Over het vierde kwartaal van 2015 is verdachte op basis van de beschikbare facturen een bedrag van € 81.969,00 aan omzetbelasting verschuldigd, waarop geen voorbelasting in mindering kan worden gebracht. [32] Verdachte heeft over dit tijdvak een omzetbelasting van
€ 46.937,00 aangegeven. Het verschil met de daadwerkelijk verschuldigde omzetbelasting bedraagt € 35.032,00.
In totaal heeft verdachte over het eerste en vierde kwartaal van 2015 € 12.582,00 + € 35.032,00 = € 47.614,00 te weinig aan verschuldigde omzetbelasting aangegeven. [33] Hieruit volgt dat beide onjuiste aangiften omzetbelasting er toe strekten dat te weinig belasting werd geheven. Aan het strekkingsvereiste is voldaan.
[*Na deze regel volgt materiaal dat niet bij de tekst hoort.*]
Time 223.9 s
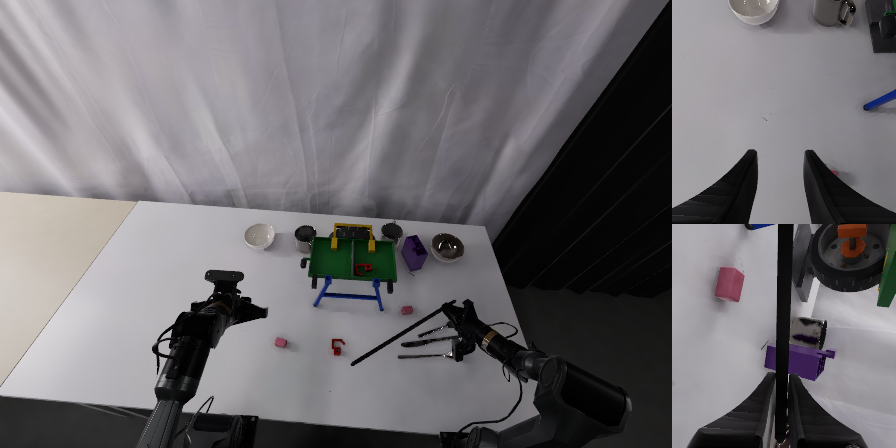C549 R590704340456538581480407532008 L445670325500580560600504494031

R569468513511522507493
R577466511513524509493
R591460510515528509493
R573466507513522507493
Daderschap [verdacht bedrijf] B.V. feit 1
Ook ten aanzien van het onder 1 ten laste gelegde feit moet worden beoordeeld of verdachte als dader kan worden aangemerkt.
[medeverdachte 1] trad namens verdachte op in de hoedanigheid van bestuurder. Verdachte was aangifteplichtig voor de omzetbelasting. De gedragingen van [medeverdachte 1] zijn verdachte dienstig geweest, nu verdachte hierdoor minder omzetbelasting afdroeg dan waartoe zij gehouden was.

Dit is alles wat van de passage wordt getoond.